Eri Marina Yo

Personal information
- Born: September 2, 1987 (age 38) Jakarta, Indonesia
- Height: 1.68 m (5 ft 6 in)
- Weight: 65 kg (143 lb; 10.2 st)
- Website: Official Site

Sport
- Country: Indonesia
- Sport: Speed skating

Achievements and titles
- Personal best(s): 300 m: 28.001 (2012) 500 m: 44.264 (2012)

Medal record
Women's speed skating
Representing Indonesia Pekan Olahraga Nasional
| Gold medal – first place | PON XIX 2016 Bandung | 42km |
| Gold medal – first place | PON XIX 2016 Bandung | Relay 3km |
| Gold medal – first place | PON XVIII 2012 Riau | 300m |
| Gold medal – first place | PON XVIII 2012 Riau | 300m |
| Gold medal – first place | PON XVIII 2012 Riau | 1500m |
| Gold medal – first place | PON XVIII 2012 Riau | Relay 5km |
| Gold medal – first place | PON XVII 2008 Samarinda | 300m |
| Gold medal – first place | PON XVII 2008 Samarinda | 500m |
| Gold medal – first place | PON XVII 2008 Samarinda | 10km |
| Gold medal – first place | PON XVII 2008 Samarinda | Relay 10km |
| Gold medal – first place | PON XVI 2004 Palembang | 300m |
| Gold medal – first place | PON XVI 2004 Palembang | 500m |
| Gold medal – first place | PON XVI 2004 Palembang | 5km |
| Gold medal – first place | PON XVI 2004 Palembang | Relay 5km |
| Gold medal – first place | PON XV 2000 Malang | 5km |
| Gold medal – first place | PON XV 2000 Malang | Relay 5km |
| Silver medal – second place | PON XIX 2016 Bandung | 1000m |
| Silver medal – second place | PON XV 2000 Malang | 3km |

= Eri Marina Yo =

Eri Marina Yo (born September 2, 1987, in Jakarta, Indonesia) is an Indonesia inline speed skater.

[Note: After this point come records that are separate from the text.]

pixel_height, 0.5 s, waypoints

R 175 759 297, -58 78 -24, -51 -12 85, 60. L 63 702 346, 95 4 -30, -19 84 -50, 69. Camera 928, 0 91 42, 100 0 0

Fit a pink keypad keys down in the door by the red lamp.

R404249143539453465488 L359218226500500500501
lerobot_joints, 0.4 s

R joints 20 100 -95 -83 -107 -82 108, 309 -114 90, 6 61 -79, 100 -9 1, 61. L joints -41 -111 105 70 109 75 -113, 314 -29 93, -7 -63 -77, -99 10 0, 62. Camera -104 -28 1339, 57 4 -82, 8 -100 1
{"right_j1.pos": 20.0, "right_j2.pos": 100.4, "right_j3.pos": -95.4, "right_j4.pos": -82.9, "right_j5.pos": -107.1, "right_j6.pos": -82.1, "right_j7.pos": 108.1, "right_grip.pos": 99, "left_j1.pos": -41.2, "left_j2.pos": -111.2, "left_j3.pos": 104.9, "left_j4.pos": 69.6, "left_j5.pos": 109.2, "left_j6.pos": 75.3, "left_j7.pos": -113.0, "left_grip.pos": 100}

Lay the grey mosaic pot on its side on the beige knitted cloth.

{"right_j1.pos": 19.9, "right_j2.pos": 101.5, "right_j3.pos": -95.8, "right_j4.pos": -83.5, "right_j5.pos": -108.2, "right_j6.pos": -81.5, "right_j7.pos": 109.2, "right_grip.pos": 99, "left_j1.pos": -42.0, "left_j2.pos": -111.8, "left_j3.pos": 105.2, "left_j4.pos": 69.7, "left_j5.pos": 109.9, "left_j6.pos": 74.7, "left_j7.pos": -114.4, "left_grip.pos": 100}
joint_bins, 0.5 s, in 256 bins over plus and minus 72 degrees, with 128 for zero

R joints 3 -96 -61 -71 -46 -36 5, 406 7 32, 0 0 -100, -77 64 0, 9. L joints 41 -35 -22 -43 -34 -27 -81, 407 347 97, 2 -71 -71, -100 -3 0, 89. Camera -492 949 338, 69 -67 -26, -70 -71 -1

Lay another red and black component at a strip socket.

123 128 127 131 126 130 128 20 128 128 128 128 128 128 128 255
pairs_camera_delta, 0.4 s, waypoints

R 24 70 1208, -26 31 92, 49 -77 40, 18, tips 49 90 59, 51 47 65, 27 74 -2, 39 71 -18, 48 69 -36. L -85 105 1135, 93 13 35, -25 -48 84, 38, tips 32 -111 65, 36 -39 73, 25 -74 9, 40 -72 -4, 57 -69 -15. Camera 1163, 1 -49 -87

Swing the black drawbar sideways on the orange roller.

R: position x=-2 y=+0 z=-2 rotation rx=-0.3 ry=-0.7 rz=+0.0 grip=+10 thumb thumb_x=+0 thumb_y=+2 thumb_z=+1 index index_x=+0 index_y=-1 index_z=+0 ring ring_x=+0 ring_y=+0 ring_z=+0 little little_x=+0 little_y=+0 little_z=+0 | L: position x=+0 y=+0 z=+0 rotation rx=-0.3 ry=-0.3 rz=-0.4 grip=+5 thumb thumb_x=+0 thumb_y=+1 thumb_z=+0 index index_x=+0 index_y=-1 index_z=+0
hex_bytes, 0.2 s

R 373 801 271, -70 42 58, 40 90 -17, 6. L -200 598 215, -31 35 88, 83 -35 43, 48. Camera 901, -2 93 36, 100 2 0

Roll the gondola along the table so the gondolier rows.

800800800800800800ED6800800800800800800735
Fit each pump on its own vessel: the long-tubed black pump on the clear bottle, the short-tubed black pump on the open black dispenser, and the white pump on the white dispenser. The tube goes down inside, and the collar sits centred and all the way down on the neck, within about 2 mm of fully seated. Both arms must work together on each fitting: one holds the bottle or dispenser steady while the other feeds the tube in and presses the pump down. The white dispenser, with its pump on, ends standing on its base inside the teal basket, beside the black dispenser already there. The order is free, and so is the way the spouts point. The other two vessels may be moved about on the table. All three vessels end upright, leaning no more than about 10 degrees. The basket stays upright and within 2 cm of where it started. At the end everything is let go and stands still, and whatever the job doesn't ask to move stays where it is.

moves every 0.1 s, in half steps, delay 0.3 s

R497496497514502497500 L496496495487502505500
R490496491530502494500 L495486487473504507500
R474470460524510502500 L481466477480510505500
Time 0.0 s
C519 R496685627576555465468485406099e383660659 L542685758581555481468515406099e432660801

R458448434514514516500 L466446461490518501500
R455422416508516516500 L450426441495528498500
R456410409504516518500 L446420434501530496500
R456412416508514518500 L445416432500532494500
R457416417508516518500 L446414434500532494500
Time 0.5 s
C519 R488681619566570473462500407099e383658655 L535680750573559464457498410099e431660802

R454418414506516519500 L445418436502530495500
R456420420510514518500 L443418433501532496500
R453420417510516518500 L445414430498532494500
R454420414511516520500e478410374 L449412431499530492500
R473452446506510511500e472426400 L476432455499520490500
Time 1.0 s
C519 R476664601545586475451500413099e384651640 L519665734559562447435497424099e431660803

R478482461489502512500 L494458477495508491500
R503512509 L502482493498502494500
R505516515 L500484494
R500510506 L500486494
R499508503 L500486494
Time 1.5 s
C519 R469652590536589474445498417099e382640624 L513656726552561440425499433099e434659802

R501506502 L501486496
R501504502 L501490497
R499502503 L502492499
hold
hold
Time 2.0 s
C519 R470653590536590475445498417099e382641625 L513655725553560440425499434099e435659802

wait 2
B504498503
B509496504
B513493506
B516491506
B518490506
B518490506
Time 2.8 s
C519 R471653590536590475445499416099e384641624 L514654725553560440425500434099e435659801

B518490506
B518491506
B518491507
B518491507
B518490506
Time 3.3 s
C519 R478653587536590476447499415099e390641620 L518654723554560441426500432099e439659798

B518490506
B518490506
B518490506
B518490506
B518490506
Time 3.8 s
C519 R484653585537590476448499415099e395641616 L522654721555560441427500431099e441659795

Yo is the first Indonesian who received the highest score at the Asianic Inline Cup in which she was titled as overall leader. She won more than 33 championships with 99 medals in regional and world events.

==Career==
She became the first athlete who set record in Indonesia National Games, Pekan Olahraga Nasional as four gold medalist, two times in consecutive, on 2004 and 2008. She represented East Kalimantan regional team on 2008 Pekan Olahraga Nasional, and represented Jakarta regional team at 2012 Pekan Olahraga Nasional in Riau. In 2011, she launched a roller sport school, Cross Roller Club, in Jakarta and Palembang.

===2011 Southeast Asian Games===
Roller sports became a competition sport in Asian Games in Guangzhou, 2010 for the first time. Yo had been selected into roller sport national team to compete but withdrew. The following year, roller sport made its debut in Southeast Asian Games in Palembang, 2011, Yo had been called again into roller sport national team, but during the national training she had to withdraw due to a knee fracture injury.

===2012 Asian Beach Games===
Indonesia has participated in 10 events, including the premiere of roller sport. The selection of Indonesia roller sport national team, was held on International Roller Skating competition in Sidoarjo, 2012. Yo won two gold medals in 500 m and 1500 m, and defeated Huang Yu Ting from Chinese Taipei, 2010 Asian Games gold medalist and Ajeng Prasalita from Indonesia, 2011 Southeast Asian Games gold medalist, and Yo was crowned to represent Indonesia in Roller speed skating at the 2012 Asian Beach Games.

Yo lives in Kaohsiung and has trained with the Chinese Taipei team since 2012. In March 2012 she fractured her clavicle and acromioclavicular joint while training. At the Asian Beach Games Haiyang, June 2012, Eri placed 6th rank in 200 m and 5th rank in 500 m.